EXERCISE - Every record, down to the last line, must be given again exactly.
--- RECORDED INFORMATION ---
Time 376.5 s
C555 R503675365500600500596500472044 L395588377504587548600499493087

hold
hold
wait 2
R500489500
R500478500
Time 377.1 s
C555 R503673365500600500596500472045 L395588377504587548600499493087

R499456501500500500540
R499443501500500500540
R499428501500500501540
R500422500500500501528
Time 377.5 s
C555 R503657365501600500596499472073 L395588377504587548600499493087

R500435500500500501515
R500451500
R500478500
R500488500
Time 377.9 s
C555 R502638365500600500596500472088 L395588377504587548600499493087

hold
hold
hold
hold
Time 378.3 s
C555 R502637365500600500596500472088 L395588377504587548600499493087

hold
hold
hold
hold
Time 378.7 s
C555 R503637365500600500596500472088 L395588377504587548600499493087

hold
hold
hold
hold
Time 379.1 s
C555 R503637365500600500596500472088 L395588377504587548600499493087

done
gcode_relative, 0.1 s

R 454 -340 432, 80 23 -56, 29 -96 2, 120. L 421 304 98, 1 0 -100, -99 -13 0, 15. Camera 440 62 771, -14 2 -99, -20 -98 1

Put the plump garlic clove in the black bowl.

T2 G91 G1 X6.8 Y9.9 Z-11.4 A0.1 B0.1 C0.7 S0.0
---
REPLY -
Time 376.5 s
C555 R503675365500600500596500472044 L395588377504587548600499493087

hold
hold
wait 2
R500489500
R500478500
Time 377.1 s
C555 R503673365500600500596500472045 L395588377504587548600499493087

R499456501500500500540
R499443501500500500540
R499428501500500501540
R500422500500500501528
Time 377.5 s
C555 R503657365501600500596499472073 L395588377504587548600499493087

R500435500500500501515
R500451500
R500478500
R500488500
Time 377.9 s
C555 R502638365500600500596500472088 L395588377504587548600499493087

hold
hold
hold
hold
Time 378.3 s
C555 R502637365500600500596500472088 L395588377504587548600499493087

hold
hold
hold
hold
Time 378.7 s
C555 R503637365500600500596500472088 L395588377504587548600499493087

hold
hold
hold
hold
Time 379.1 s
C555 R503637365500600500596500472088 L395588377504587548600499493087

done
gcode_relative, 0.1 s

R 454 -340 432, 80 23 -56, 29 -96 2, 120. L 421 304 98, 1 0 -100, -99 -13 0, 15. Camera 440 62 771, -14 2 -99, -20 -98 1

Put the plump garlic clove in the black bowl.

T2 G91 G1 X6.8 Y9.9 Z-11.4 A0.1 B0.1 C0.7 S0.0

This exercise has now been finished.